A brick could be dropped in a toilet to replicate the sound of shitting bricks. But we wouldn’t have to go through all that trouble if you’d just eat the bricks I put on your plate.


A brick could be used as a scapegoat. But don’t blame the brick. The brick didn’t kill my mother-in-law. It was merely the instrument I utilized in showing her how much I loved her.


A brick could be used to balance work and play. Just place the brick on the top of your head, and don’t let it drop. This will ensure you don’t play too hard—or work too hard.


Bricks could be used to generate smiles among the general population.
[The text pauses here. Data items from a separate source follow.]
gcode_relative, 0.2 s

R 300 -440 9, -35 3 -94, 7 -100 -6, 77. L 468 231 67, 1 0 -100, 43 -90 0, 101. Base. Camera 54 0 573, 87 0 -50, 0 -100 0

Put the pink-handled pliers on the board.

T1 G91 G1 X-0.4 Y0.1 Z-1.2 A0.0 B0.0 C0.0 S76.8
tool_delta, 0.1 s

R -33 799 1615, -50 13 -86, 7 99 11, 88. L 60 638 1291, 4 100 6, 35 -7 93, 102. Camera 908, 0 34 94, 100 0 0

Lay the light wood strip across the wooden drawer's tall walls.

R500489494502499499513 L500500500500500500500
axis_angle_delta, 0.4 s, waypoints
Just hand them out, along with handshakes, and say, This will make everything OK. And guess what? They’ll believe you.


A brick could be used to replace the dollar as the world’s reserve currency. Don’t laugh, because at least the brick is real and useful, unlike the dollar, which is fake and useless.
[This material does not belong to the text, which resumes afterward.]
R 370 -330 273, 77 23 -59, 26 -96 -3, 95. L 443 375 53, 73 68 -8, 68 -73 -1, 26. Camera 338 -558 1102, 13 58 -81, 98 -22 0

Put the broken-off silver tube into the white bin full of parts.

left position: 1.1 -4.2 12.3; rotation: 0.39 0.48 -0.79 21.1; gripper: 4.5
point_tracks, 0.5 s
Check a phone book out of a library. Inside is a foggy castle covered by a black leather glove, watched over by a shaggy gray dog. My name is written in numbers in the sky by the hand of Hans H. Handey.
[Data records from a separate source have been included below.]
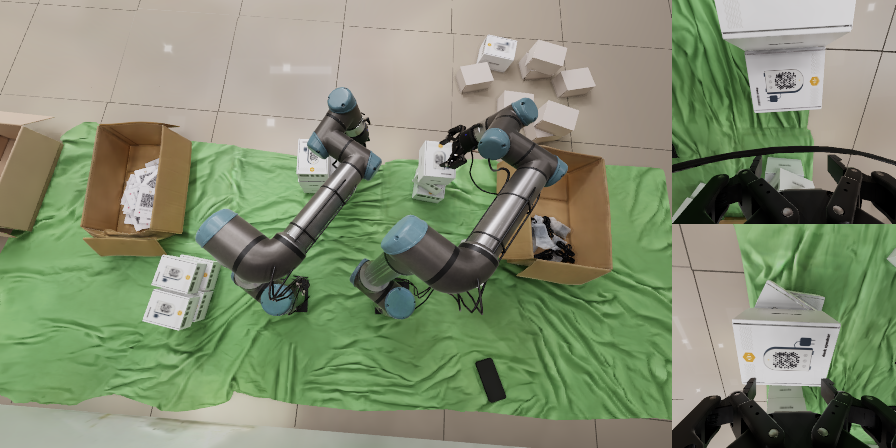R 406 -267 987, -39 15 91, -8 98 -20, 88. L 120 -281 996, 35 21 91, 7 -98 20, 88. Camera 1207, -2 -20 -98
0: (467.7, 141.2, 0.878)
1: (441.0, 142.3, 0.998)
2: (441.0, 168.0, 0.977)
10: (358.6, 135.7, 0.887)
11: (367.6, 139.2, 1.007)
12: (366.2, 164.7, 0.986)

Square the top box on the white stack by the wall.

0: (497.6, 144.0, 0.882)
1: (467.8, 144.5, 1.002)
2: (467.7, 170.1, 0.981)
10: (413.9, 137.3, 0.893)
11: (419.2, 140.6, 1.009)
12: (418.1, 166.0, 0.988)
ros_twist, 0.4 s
A brick could be used to bestow gratitude upon your favorite (or least favorite) politician. Let them know your approval level by giving them the gift that says both Thank You—and Fuck You.


A brick could be used to suppress certain groups of people, particularly those individuals who are too weak to stand up and say Hey, somebody get this brick off of me—it’s crushing me!


A brick is a good object to hide a house key under. No burglar will be able to get to your key, especially if you hide it under the first brick the mason’s lay when constructing your house. 


A brick could be used to build a color theory that red objects encapsulate rage. Don’t believe me? Think of all the red objects that inspire hate: stop lights, Nazi swastikas, and tomato juice.


A blanket could be used to conceal. That’s why I recommend the current cast of political bedfellows running this country use one to make good on their “transparent” administration. 


A brick could be used to teach men how to dance, by learning balance. But a blanket could also teach men how to dance, by providing motivation to get good so they can get some under the covers later.


When the clock reads 3:00, I don’t call it three o’clock, I call it three hundred, and I remember the Spartans. At 3:01, however, I remember what I was doing at 2:59, and I get back to it.


A brick could be employed to stop global warming, by using it to clog up the world’s smallest volcano. I would use my penis to plug up the hole, but it already burns while I pee enough as it is.


A brick could be used to manipulate people into doing what you want. If anything could offer one man an unfair advantage over another, it’s a brick—especially if that brick is made of gold.